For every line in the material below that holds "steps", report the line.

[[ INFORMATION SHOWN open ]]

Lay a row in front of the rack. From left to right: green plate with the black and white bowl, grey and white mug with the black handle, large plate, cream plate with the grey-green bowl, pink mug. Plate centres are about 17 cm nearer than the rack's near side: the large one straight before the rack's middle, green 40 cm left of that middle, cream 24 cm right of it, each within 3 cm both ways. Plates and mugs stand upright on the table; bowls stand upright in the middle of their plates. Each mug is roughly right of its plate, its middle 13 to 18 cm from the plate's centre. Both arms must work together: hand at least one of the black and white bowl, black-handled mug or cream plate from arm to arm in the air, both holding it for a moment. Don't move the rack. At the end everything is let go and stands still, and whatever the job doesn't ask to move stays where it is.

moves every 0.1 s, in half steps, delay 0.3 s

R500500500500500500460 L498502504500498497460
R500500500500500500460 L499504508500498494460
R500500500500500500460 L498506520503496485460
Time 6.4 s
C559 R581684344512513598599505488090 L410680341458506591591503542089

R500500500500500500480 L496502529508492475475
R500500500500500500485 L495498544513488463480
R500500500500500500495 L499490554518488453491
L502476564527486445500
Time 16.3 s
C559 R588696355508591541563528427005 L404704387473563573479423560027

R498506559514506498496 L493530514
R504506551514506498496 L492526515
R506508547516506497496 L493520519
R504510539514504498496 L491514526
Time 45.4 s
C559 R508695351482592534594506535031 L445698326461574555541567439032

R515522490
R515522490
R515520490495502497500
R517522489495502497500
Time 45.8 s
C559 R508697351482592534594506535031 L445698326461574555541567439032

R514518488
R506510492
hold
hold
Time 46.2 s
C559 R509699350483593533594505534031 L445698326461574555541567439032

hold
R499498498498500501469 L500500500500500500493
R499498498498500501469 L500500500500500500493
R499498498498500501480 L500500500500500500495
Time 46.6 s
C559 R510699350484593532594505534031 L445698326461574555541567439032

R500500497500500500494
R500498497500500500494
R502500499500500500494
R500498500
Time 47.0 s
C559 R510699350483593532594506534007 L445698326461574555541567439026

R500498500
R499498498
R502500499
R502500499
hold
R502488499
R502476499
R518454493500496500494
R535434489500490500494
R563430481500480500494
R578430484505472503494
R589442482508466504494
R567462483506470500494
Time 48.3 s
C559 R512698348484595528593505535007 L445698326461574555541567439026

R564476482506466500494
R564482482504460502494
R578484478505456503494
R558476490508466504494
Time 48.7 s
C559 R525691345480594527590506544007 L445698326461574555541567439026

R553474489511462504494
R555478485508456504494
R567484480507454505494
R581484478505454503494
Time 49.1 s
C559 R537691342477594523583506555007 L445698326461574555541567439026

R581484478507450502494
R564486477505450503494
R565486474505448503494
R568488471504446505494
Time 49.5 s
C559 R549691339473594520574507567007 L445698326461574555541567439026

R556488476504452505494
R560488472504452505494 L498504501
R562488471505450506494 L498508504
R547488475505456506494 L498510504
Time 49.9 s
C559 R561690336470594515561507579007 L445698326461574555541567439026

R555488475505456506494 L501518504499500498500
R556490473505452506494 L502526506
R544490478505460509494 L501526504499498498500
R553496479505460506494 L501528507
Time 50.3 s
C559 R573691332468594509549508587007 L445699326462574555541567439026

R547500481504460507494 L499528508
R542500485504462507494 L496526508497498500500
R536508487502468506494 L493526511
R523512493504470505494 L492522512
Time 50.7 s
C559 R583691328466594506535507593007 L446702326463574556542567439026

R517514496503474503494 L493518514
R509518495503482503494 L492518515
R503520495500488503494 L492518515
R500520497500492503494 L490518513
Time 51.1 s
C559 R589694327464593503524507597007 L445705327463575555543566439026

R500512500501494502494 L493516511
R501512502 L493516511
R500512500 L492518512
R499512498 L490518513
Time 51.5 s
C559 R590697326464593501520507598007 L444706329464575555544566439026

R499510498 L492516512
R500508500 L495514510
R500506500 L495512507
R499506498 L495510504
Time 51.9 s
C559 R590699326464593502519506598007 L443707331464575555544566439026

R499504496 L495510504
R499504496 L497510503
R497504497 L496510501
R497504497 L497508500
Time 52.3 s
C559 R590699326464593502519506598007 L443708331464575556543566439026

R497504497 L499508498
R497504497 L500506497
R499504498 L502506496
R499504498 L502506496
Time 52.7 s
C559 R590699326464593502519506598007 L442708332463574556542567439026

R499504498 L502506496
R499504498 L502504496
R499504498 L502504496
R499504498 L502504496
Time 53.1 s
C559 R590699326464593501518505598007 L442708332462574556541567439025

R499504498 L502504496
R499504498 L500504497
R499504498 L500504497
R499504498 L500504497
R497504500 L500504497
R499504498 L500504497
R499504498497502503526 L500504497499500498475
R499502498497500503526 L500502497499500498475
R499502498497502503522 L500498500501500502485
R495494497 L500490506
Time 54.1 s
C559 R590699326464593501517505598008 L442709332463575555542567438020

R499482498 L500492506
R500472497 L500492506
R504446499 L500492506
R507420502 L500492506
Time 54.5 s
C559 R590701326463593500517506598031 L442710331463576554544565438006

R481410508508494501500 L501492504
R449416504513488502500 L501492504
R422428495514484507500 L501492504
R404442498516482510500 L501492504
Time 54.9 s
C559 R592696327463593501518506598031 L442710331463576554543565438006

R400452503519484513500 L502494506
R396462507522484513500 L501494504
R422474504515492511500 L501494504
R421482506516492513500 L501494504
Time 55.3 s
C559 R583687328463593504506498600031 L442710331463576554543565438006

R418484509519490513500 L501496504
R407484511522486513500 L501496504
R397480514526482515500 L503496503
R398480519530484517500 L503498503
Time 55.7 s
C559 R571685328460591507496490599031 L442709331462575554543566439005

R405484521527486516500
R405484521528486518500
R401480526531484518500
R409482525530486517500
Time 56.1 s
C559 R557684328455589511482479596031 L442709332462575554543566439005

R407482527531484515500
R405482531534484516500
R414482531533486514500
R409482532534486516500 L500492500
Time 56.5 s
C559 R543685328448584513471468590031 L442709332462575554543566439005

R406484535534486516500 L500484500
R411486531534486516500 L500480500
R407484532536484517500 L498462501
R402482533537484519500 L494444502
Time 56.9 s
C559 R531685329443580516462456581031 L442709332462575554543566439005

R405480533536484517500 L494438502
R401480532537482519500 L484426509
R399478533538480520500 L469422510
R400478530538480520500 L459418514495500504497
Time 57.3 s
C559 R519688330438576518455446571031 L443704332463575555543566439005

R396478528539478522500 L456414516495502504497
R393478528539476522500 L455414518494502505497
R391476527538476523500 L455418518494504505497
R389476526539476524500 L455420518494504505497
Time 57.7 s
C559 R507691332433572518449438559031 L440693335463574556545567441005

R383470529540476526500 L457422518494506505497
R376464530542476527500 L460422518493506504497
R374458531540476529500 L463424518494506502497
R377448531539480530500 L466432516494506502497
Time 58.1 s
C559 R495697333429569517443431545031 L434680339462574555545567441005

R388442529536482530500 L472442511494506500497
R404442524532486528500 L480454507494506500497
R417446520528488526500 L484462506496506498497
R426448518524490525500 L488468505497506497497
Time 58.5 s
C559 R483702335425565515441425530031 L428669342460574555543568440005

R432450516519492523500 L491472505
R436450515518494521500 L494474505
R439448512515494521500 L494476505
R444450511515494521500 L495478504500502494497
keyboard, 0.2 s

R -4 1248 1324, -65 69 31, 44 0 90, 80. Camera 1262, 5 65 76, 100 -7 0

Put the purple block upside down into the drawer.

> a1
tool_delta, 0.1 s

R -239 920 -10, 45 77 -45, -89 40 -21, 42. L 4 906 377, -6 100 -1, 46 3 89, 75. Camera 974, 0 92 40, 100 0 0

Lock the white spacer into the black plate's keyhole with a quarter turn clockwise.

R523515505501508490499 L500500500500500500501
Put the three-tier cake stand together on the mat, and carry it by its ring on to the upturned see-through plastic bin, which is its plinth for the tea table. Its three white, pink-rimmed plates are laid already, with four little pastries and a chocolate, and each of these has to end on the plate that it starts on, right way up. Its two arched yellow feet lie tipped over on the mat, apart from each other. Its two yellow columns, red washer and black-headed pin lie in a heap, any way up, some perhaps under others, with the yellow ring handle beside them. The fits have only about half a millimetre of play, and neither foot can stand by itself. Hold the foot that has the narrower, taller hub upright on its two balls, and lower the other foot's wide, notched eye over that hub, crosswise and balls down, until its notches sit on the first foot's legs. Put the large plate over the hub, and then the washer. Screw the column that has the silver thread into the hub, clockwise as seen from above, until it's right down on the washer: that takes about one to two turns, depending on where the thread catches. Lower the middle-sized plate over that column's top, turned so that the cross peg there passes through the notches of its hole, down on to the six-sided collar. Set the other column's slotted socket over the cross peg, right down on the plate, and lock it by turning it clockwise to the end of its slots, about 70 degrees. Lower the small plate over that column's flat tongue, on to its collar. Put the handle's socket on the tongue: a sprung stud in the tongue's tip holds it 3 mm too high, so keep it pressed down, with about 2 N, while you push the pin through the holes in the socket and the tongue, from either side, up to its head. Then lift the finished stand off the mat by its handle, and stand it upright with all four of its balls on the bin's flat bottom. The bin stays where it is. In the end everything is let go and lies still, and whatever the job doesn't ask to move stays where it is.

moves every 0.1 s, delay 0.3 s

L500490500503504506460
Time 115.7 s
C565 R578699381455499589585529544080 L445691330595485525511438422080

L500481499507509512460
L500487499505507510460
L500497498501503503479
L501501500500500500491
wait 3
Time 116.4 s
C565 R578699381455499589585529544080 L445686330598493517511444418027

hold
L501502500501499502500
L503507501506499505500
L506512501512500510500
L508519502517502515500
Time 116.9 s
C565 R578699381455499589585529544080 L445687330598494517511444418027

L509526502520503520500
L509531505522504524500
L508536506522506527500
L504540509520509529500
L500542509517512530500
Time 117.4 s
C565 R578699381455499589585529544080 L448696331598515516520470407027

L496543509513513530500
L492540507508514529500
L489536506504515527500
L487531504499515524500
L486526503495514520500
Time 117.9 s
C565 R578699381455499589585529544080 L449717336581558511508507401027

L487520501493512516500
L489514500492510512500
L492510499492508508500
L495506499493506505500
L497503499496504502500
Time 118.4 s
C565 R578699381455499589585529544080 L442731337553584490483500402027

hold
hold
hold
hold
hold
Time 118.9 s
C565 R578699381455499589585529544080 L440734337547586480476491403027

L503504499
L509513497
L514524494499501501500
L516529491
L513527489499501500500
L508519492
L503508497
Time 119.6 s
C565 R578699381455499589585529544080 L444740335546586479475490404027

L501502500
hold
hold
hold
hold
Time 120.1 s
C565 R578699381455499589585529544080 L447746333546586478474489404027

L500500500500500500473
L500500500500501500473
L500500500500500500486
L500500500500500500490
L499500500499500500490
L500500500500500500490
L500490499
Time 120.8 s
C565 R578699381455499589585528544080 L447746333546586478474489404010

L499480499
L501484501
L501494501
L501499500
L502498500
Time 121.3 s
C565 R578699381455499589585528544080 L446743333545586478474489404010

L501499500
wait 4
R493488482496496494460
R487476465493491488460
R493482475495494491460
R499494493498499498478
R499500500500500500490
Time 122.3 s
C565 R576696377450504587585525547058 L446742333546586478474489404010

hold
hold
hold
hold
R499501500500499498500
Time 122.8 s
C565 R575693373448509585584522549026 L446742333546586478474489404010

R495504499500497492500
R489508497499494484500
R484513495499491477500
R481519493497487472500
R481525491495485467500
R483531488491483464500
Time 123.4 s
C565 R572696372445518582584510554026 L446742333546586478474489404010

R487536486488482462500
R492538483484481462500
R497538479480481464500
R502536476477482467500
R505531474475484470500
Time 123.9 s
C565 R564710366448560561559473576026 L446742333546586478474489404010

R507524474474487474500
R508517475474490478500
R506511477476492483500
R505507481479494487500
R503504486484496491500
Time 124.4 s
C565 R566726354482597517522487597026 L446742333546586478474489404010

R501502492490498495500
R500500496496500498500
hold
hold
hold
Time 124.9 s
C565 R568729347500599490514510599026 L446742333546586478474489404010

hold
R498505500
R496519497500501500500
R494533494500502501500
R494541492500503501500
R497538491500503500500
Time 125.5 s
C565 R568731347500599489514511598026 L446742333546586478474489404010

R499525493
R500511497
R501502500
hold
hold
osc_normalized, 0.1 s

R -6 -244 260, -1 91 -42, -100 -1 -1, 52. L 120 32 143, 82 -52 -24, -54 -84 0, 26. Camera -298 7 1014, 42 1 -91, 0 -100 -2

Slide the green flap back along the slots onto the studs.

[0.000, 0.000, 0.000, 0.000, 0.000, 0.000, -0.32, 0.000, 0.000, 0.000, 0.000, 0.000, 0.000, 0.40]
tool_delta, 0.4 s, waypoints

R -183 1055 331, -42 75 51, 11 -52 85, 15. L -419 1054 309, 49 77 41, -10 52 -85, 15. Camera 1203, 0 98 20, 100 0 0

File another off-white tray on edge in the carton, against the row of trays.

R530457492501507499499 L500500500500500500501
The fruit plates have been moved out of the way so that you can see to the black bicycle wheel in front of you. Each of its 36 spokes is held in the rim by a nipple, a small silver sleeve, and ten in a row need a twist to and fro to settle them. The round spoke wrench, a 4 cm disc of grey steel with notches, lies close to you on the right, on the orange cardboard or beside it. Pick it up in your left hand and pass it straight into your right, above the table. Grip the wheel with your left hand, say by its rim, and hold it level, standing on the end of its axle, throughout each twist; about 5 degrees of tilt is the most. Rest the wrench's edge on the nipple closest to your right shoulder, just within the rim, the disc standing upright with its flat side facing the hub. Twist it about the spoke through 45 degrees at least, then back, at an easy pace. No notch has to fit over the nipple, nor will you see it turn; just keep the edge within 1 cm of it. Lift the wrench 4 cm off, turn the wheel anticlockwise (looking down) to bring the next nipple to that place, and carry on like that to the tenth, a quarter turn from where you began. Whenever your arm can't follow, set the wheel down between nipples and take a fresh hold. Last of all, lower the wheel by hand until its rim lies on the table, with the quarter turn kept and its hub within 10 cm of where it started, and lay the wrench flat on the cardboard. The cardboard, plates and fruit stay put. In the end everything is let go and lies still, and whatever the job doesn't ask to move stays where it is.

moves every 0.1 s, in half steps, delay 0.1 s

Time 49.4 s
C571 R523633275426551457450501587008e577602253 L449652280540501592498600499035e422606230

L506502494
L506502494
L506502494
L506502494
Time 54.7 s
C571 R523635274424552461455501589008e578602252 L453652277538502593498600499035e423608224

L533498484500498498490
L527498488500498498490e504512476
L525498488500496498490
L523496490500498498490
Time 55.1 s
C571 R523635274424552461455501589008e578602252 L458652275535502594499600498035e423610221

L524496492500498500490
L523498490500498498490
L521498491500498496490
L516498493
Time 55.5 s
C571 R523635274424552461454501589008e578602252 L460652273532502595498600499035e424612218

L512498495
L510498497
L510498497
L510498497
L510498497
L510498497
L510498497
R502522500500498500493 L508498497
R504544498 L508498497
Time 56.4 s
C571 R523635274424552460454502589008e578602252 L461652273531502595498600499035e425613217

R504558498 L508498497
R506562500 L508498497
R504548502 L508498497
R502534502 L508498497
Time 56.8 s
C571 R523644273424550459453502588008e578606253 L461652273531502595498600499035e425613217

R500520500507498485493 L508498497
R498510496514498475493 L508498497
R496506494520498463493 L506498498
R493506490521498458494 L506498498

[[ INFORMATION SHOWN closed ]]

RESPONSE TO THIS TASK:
moves every 0.1 s, in half steps, delay 0.3 s
moves every 0.1 s, in half steps, delay 0.1 s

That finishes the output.